I think the practical reason why many analysts forget about this condition is pretty basic. It’s very rare for any of us to write rules that must be optimized, and checked for quality. While the signatures in AV industry go through a lot of testing before they are released, our creations are deployed often as soon as they are written and tested on a bunch of sample files only, and very rarely on larger sampleset that include lots of files, including large ones, clean ones, and tricky ones (intended to break parsers & rules e.g. corrupted files).

Update: Important to mention that based on our Twitter convo, it again depends very much on the circumstances. It is possible that in your environment, or your needs do not require checking this.

Our rules are typically for a local consumption, so performance or accuracy are not necessary a priority. But performance is important. And even more – a different mindset.

We write rules to detect i.e. include matching patterns, but not to exclude non-matching ones. And the latter is important – the faster we can detect that the file doesn’t match our rule, the faster the yara engine can finish testing the file and move on to the next.

And even if yara engine was the worst searching engine ever, and was actually reading the whole file, and the ‘filesize’ condition was not really helping performance, it would still make sense to write rules in ‘the best effort’ way.

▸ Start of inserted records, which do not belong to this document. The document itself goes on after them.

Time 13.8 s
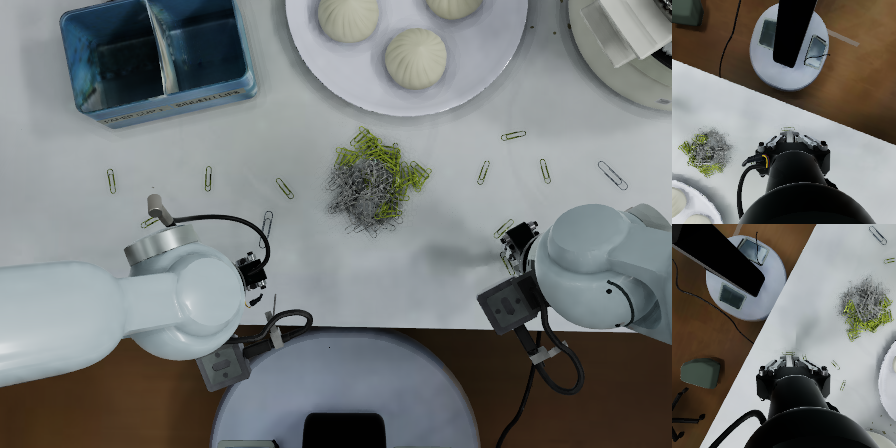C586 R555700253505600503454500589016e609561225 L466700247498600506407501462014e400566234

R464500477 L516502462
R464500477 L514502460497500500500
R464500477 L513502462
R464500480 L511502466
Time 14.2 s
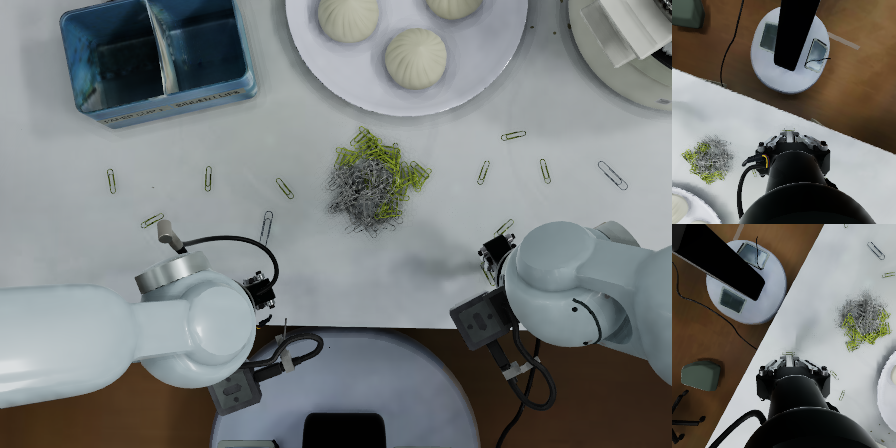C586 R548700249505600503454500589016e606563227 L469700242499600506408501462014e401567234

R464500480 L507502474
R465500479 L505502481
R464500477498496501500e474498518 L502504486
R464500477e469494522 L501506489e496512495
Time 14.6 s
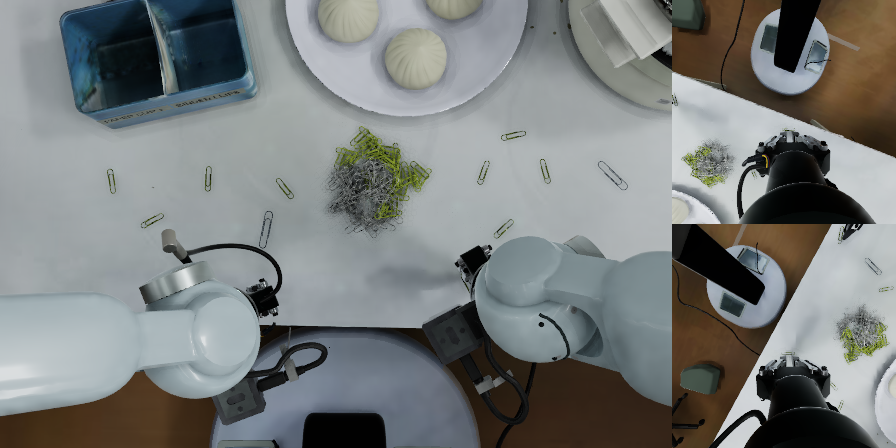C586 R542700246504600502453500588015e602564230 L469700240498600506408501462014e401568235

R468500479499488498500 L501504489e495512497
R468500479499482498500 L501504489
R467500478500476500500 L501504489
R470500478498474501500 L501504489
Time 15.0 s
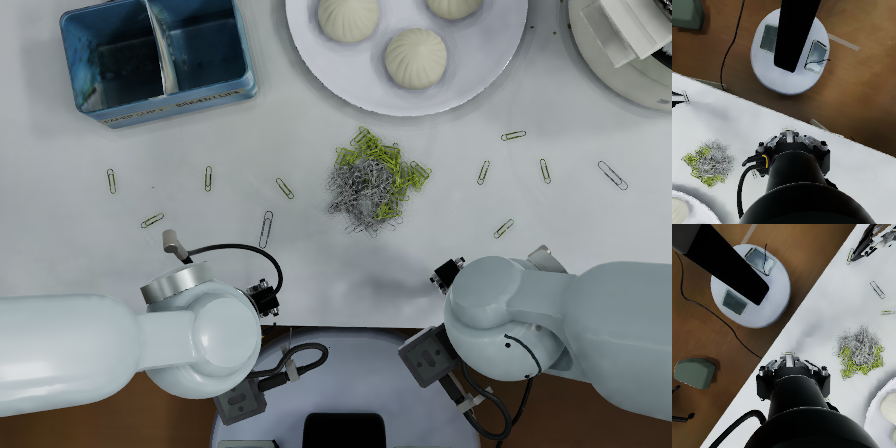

There is always a new version of the engine, the authors take the feedback in, and one day a future version may optimize code and comparisons for exactly this condition.

Coincidentally, this is actually one of the principles that most antivirus engineers learn very early in their career: learn to exclude non-matching stuff, and learn to do it early in your detection rule.

The sole intention of this post is to highlight the importance of thinking of signatures / rules not only in a category our ways to quickly detect stuff, but in a wider context – a way to ignore the non-matching stuff. The earlier in the rule, the better.

Update: After the Twitter convo I now know I chose a wrong example to illustrate my point. I should have used f.ex. common ‘good’ strings that we can sometimes find in public yara rules (these strings can be found in both malware and good files because they are part of a library). The hits that these strings generate on ‘good’ files can be avoided by testing rules on larger corpora of samples, including ‘good’ files. There are plenty of other examples.